A sensor turns some physical phenomenon (light, sound, etc.) into an electrical current. Depending on the sensor type, one of the quantifiable properties of that electrical current is the image of the measured phenomenon, through a mapping law:
- either current (in ampere) ; in French, we call it intensity, because it’s less confusing.
- or tension (in volts).
This electrical image of the original phenomenon is called the signal. The mapping law between signal and original phenomenon can be determined by calibration (called profiling in image processing, because guys felt like inventing metrology again).
Every measurement is done with some error because no sensor is perfect. That error, once quantified and statistically analysed, is turned into an uncertainty. We therefore express the result of the measurement as (reading ± uncertainty) unit. It means that the true value can lie anywhere in an interval bounded by (reading - uncertainty) and (reading + uncertainty). We can manipulate the uncertainty so we are 88, 95, 98 or 99% confident the true value is in this interval (through the normal law and the stats we made), but we have no way to say exactly where.
Every sensor can operate in a certain range where its measurements results are deemed valid. This range is bounded by the saturation level, for high values, and the noise level, for low values.
Data is the part of the recorded signal that makes sense in the current context. For example, imaging sensors can record valid signal with little uncertainty for light outside of the human visible spectrum. They yield valid RGB values, yet, this is non-data (in the context of consumer photography), because it is non-color. That’s where humans take over technics and exercise their judgment over some signal to decide if they trust it or not.
The noise can be seen as some random quantity, taking random values bounded by the uncertainty, and added on top of the theoretically clean signal. But that’s only a model to represent things. Other models represent it as a value multiplying the theoretically clean signal. Depending the nature of the noise you are dealing with, one or the other applies best.

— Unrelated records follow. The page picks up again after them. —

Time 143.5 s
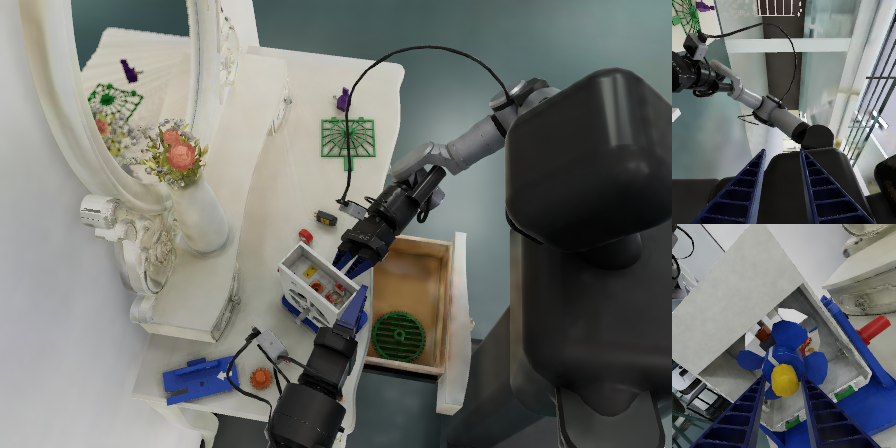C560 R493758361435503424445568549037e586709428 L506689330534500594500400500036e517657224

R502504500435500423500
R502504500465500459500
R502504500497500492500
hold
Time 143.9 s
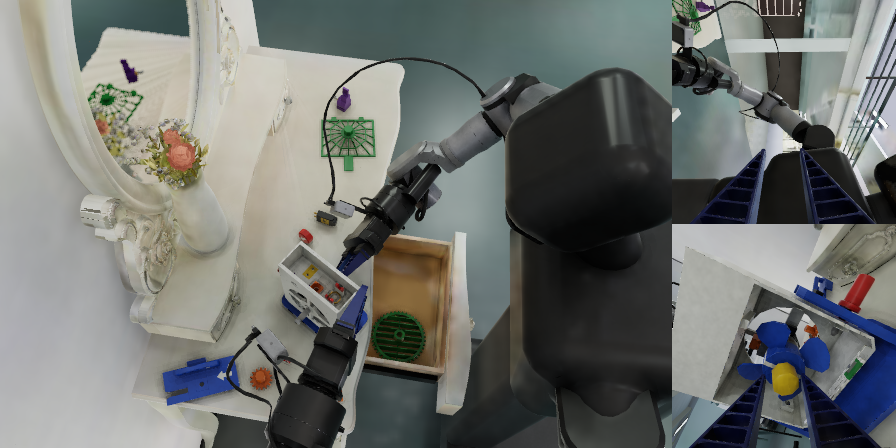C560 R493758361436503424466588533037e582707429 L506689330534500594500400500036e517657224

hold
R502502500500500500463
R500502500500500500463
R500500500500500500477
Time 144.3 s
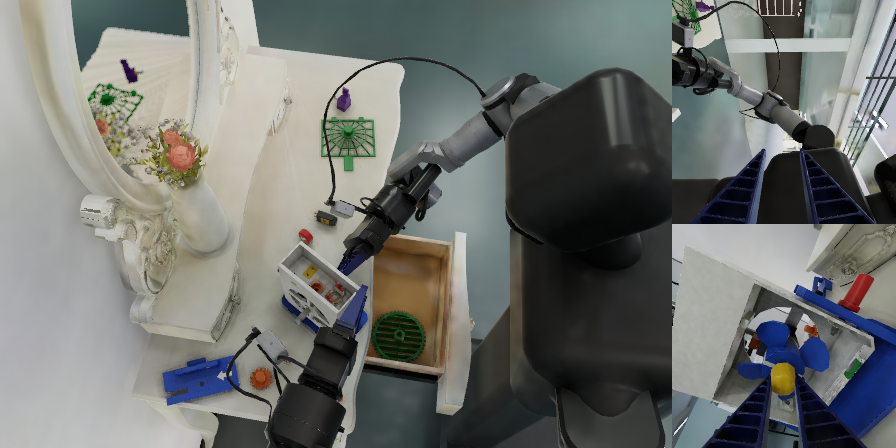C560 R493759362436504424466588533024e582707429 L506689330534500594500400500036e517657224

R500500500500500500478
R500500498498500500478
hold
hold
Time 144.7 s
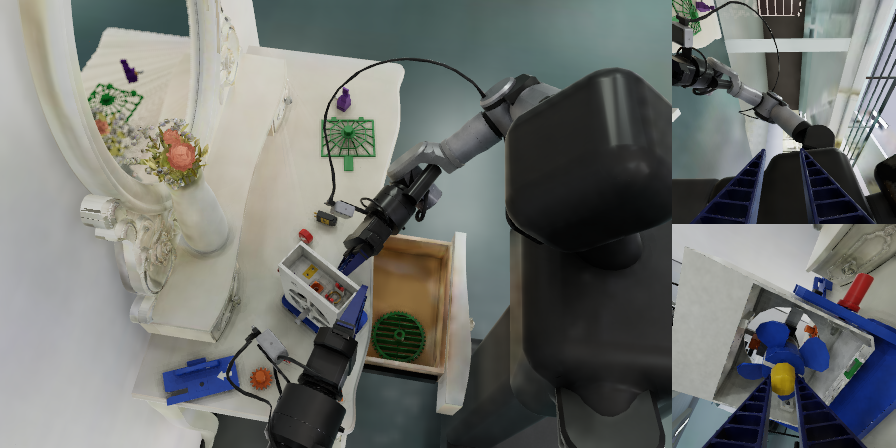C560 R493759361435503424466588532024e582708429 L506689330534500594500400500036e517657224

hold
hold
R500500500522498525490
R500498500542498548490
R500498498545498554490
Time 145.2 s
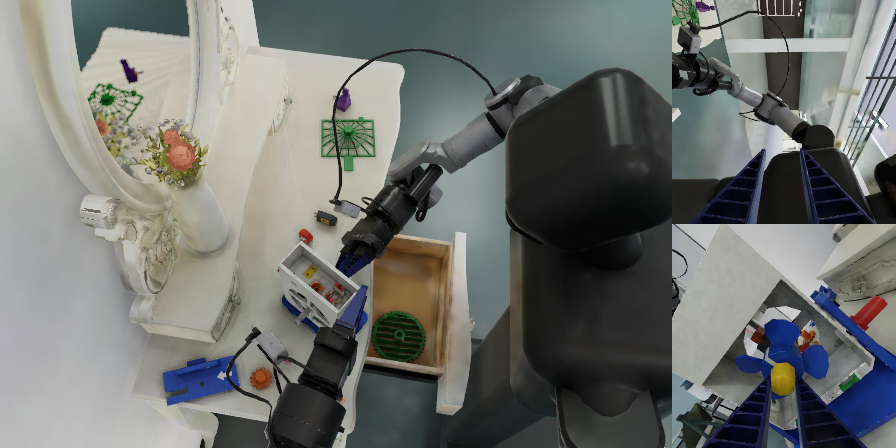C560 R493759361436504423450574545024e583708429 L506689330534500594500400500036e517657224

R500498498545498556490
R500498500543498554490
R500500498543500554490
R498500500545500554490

For each pixel, we don’t know exactly how much noise there is, but we can predict it will be inside some bounds. So, |noise| \leq |uncertainty|, and let’s say any individual reading = true\,value + noise, so true\,value lies between (reading - uncertainty) and (reading + uncertainty) with 98% of confidence.
If |reading| \leq |uncertainty|, then it means true\, value \leq noise \leq uncertainty, so the true value you are trying to measure is below the uncertainty of your sensor. How could you assign meaning to a measurement result that is more “precise” than the uncertainty of your sensor itself ? For this value, your error bounds are equal to at least 100% of the true value. So… is that not enough to call that data clipping ?
Having a signal doesn’t mean you have data. There is a science that aims at giving meaning to signals, it’s metrology.
By the way, see here what I did ? All the way, we are working with bounds. We don’t know the true value, and we can’t know it, but we know for sure it’s inside some bounds we can express with a good level of confidence. All we know are bounds.
However, thinking in terms of probability intervals is not the same thing as trying to hit the bull’s eye of some convenient target. It’s like driving alone on a very large road with no central line. You see the left border, the right border, you know you need to stay in-between while avoiding cars coming from the other way, but can you tell exactly where the middle is ? And do you even care ?